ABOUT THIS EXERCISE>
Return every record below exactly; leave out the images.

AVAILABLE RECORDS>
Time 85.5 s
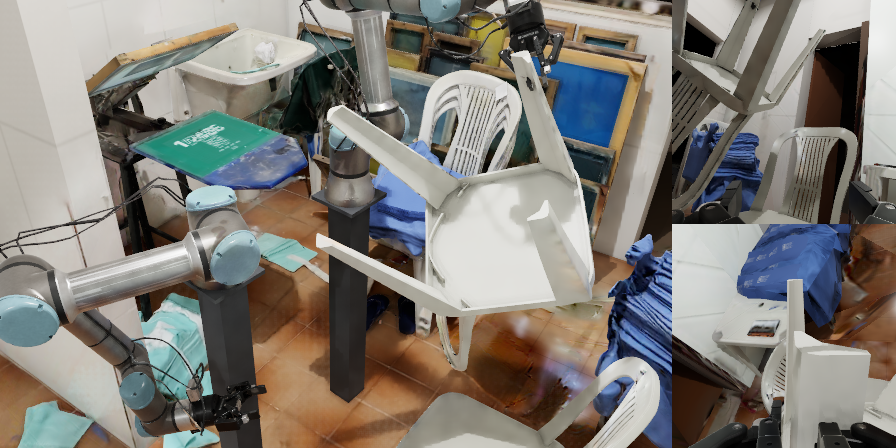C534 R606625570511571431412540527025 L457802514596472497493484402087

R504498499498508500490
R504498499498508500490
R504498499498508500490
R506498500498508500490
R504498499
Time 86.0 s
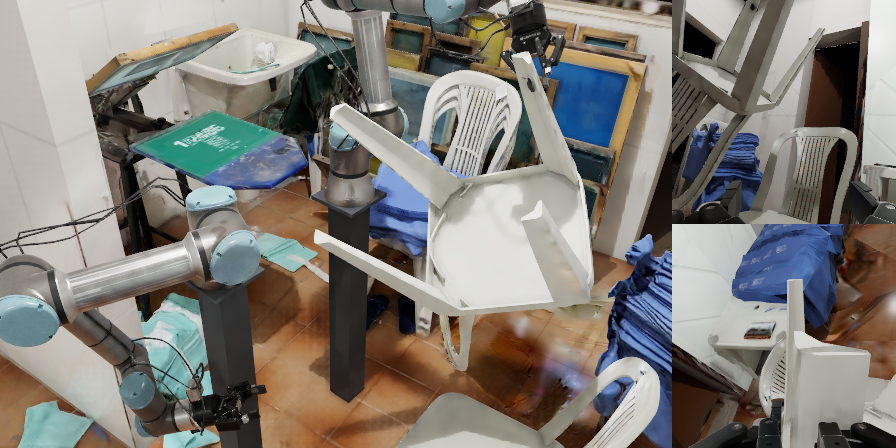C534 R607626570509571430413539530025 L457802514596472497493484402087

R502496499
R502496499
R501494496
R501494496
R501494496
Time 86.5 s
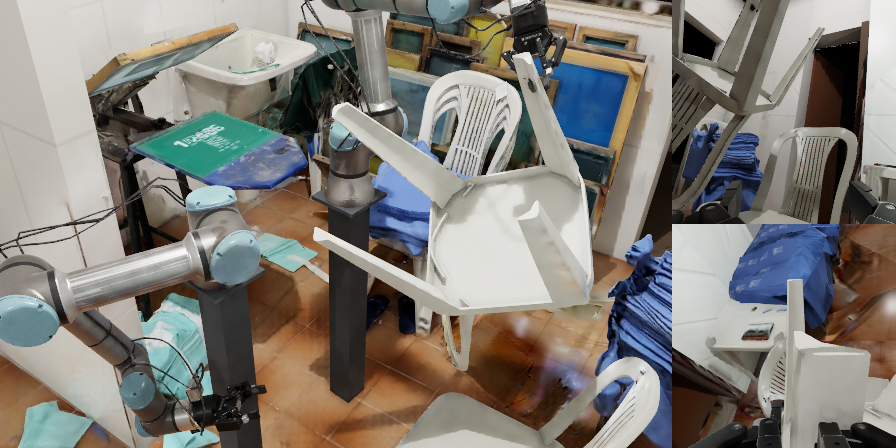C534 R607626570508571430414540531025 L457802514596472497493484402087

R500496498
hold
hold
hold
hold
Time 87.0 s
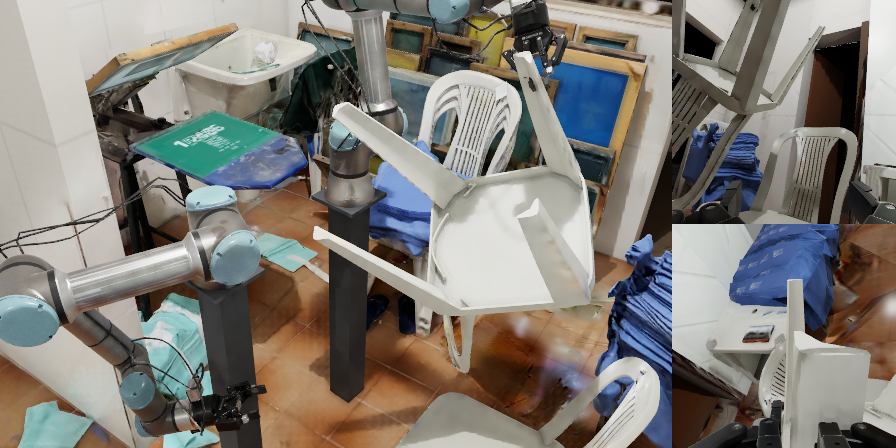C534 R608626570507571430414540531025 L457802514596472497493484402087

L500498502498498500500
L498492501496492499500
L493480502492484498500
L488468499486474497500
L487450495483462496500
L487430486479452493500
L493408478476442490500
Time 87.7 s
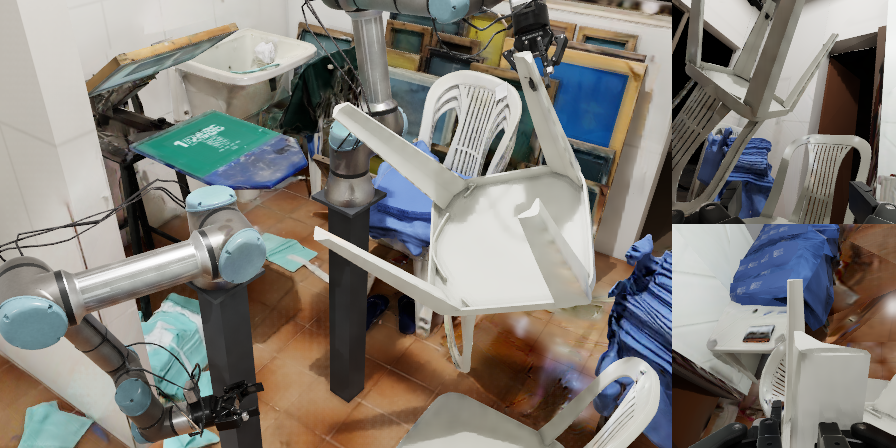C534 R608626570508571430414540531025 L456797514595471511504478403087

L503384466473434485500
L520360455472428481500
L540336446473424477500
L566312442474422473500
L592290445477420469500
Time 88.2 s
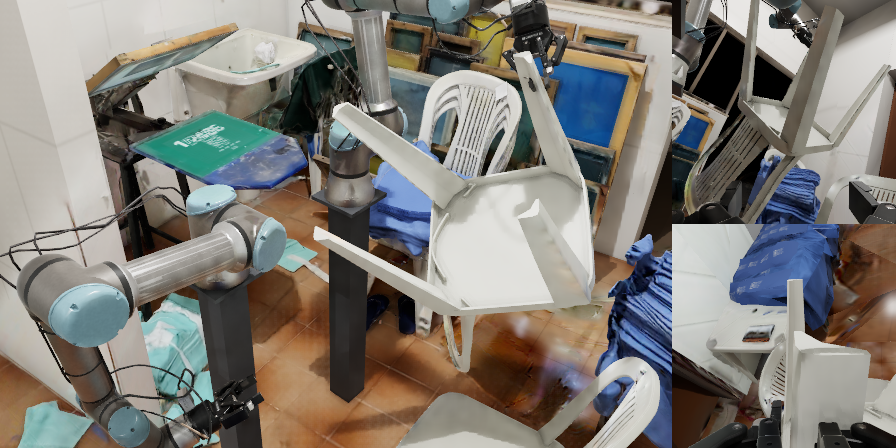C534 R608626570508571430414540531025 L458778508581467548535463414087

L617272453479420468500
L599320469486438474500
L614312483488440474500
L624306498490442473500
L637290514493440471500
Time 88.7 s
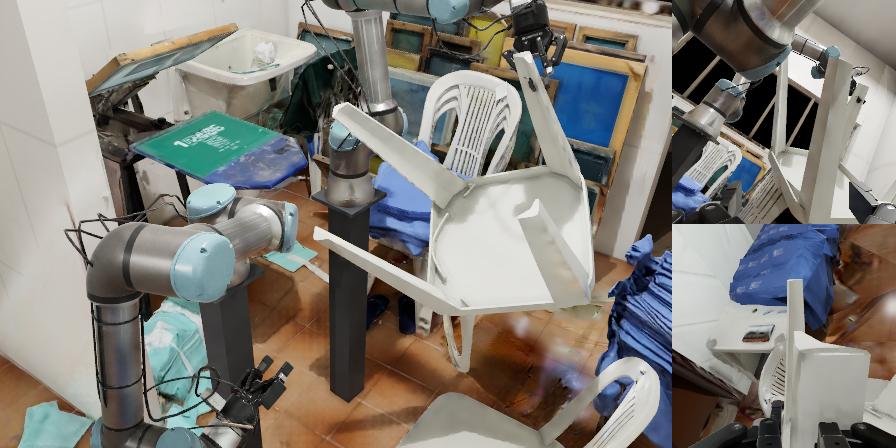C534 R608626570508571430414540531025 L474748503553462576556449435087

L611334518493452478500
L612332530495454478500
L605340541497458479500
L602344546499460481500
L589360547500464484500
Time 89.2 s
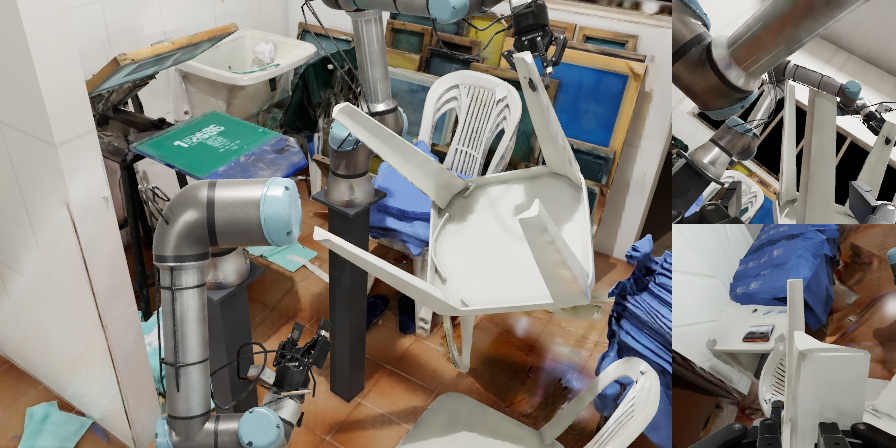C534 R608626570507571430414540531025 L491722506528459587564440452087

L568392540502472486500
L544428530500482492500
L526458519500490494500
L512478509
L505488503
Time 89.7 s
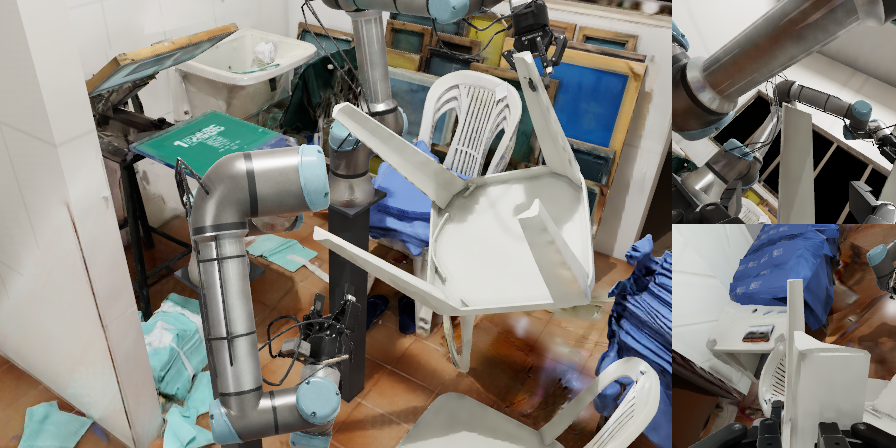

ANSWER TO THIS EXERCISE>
Time 85.5 s
C534 R606625570511571431412540527025 L457802514596472497493484402087

R504498499498508500490
R504498499498508500490
R504498499498508500490
R506498500498508500490
R504498499
Time 86.0 s
C534 R607626570509571430413539530025 L457802514596472497493484402087

R502496499
R502496499
R501494496
R501494496
R501494496
Time 86.5 s
C534 R607626570508571430414540531025 L457802514596472497493484402087

R500496498
hold
hold
hold
hold
Time 87.0 s
C534 R608626570507571430414540531025 L457802514596472497493484402087

L500498502498498500500
L498492501496492499500
L493480502492484498500
L488468499486474497500
L487450495483462496500
L487430486479452493500
L493408478476442490500
Time 87.7 s
C534 R608626570508571430414540531025 L456797514595471511504478403087

L503384466473434485500
L520360455472428481500
L540336446473424477500
L566312442474422473500
L592290445477420469500
Time 88.2 s
C534 R608626570508571430414540531025 L458778508581467548535463414087

L617272453479420468500
L599320469486438474500
L614312483488440474500
L624306498490442473500
L637290514493440471500
Time 88.7 s
C534 R608626570508571430414540531025 L474748503553462576556449435087

L611334518493452478500
L612332530495454478500
L605340541497458479500
L602344546499460481500
L589360547500464484500
Time 89.2 s
C534 R608626570507571430414540531025 L491722506528459587564440452087

L568392540502472486500
L544428530500482492500
L526458519500490494500
L512478509
L505488503
Time 89.7 s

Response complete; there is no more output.